The Australian National University (ANU) has confirmed that sensitive personal data belonging to staff and students was exposed to all members of the university community for several months due to a server misconfiguration.
What Happened
According to an email sent to staff and students on Tuesday, the breach occurred when a server containing personal information was misconfigured, making it accessible to anyone with ANU login credentials. The exposed data included names, addresses, phone numbers, dates of birth, emergency contact details, and in some cases, bank account information and tax file numbers.
Duration of Exposure
The university stated that the data was potentially visible from July 2023 until the issue was discovered and rectified on November 27, 2023. This means the information was accessible for nearly five months. ANU Vice-Chancellor Brian Schmidt expressed deep regret over the incident, saying, "We are extremely sorry that this has happened and understand the concern and frustration it will cause."
Impact and Response
ANU has launched an internal investigation and is working with cybersecurity experts to determine the full extent of the breach.

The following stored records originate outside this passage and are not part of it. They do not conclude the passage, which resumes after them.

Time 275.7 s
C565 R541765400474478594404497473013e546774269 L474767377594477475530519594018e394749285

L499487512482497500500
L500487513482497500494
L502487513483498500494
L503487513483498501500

The university is also contacting affected individuals directly and has set up a dedicated helpline. "We are taking this matter extremely seriously and are committed to ensuring that such an incident does not occur again," Schmidt added.
Previous Incidents
This is not the first data breach at ANU. In 2019, the university suffered a sophisticated cyberattack that compromised data going back 19 years. That incident led to a review of cybersecurity measures. The latest breach raises questions about ongoing vulnerabilities in the university's data protection systems.
Advice for Affected Individuals
ANU advises all staff and students to monitor their financial accounts and be vigilant for any suspicious activity. The university recommends changing passwords and enabling multi-factor authentication where possible. For those whose tax file numbers were exposed, the Australian Tax Office has been notified, and guidance is available on how to protect against identity theft.